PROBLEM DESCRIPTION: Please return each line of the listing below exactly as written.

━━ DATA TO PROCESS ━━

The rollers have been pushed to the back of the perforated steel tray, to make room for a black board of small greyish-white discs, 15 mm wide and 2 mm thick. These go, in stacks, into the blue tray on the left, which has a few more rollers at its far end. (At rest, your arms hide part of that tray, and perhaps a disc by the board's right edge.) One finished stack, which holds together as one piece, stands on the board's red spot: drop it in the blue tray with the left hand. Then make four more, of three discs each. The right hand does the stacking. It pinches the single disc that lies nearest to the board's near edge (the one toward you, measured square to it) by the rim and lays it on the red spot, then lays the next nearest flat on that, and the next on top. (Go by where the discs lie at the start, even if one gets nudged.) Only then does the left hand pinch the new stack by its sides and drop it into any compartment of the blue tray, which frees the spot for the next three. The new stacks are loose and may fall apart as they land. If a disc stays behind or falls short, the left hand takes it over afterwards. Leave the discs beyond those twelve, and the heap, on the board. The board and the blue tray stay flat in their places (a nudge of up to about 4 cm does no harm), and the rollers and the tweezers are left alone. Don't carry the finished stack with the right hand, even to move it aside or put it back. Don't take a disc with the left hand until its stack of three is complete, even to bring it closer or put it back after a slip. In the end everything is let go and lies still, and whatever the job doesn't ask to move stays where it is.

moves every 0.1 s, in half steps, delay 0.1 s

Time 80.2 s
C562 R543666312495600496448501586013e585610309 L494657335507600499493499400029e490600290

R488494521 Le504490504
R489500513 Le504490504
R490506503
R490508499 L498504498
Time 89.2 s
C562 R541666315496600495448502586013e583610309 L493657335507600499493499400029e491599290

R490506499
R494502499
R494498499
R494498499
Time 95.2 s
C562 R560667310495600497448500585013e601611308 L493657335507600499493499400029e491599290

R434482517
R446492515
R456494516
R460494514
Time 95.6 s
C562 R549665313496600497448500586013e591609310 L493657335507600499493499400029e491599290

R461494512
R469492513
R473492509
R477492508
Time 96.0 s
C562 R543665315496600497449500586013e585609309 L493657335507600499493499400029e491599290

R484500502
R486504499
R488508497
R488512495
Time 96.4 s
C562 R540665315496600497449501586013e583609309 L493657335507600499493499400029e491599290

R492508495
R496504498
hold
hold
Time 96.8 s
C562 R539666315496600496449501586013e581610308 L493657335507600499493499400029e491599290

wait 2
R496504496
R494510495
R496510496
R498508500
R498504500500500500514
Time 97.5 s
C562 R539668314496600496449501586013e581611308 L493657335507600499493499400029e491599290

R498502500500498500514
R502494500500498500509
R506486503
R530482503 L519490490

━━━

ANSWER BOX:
The rollers have been pushed to the back of the perforated steel tray, to make room for a black board of small greyish-white discs, 15 mm wide and 2 mm thick. These go, in stacks, into the blue tray on the left, which has a few more rollers at its far end. (At rest, your arms hide part of that tray, and perhaps a disc by the board's right edge.) One finished stack, which holds together as one piece, stands on the board's red spot: drop it in the blue tray with the left hand. Then make four more, of three discs each. The right hand does the stacking. It pinches the single disc that lies nearest to the board's near edge (the one toward you, measured square to it) by the rim and lays it on the red spot, then lays the next nearest flat on that, and the next on top. (Go by where the discs lie at the start, even if one gets nudged.) Only then does the left hand pinch the new stack by its sides and drop it into any compartment of the blue tray, which frees the spot for the next three. The new stacks are loose and may fall apart as they land. If a disc stays behind or falls short, the left hand takes it over afterwards. Leave the discs beyond those twelve, and the heap, on the board. The board and the blue tray stay flat in their places (a nudge of up to about 4 cm does no harm), and the rollers and the tweezers are left alone. Don't carry the finished stack with the right hand, even to move it aside or put it back. Don't take a disc with the left hand until its stack of three is complete, even to bring it closer or put it back after a slip. In the end everything is let go and lies still, and whatever the job doesn't ask to move stays where it is.

moves every 0.1 s, in half steps, delay 0.1 s

Time 80.2 s
C562 R543666312495600496448501586013e585610309 L494657335507600499493499400029e490600290

R488494521 Le504490504
R489500513 Le504490504
R490506503
R490508499 L498504498
Time 89.2 s
C562 R541666315496600495448502586013e583610309 L493657335507600499493499400029e491599290

R490506499
R494502499
R494498499
R494498499
Time 95.2 s
C562 R560667310495600497448500585013e601611308 L493657335507600499493499400029e491599290

R434482517
R446492515
R456494516
R460494514
Time 95.6 s
C562 R549665313496600497448500586013e591609310 L493657335507600499493499400029e491599290

R461494512
R469492513
R473492509
R477492508
Time 96.0 s
C562 R543665315496600497449500586013e585609309 L493657335507600499493499400029e491599290

R484500502
R486504499
R488508497
R488512495
Time 96.4 s
C562 R540665315496600497449501586013e583609309 L493657335507600499493499400029e491599290

R492508495
R496504498
hold
hold
Time 96.8 s
C562 R539666315496600496449501586013e581610308 L493657335507600499493499400029e491599290

wait 2
R496504496
R494510495
R496510496
R498508500
R498504500500500500514
Time 97.5 s
C562 R539668314496600496449501586013e581611308 L493657335507600499493499400029e491599290

R498502500500498500514
R502494500500498500509
R506486503
R530482503 L519490490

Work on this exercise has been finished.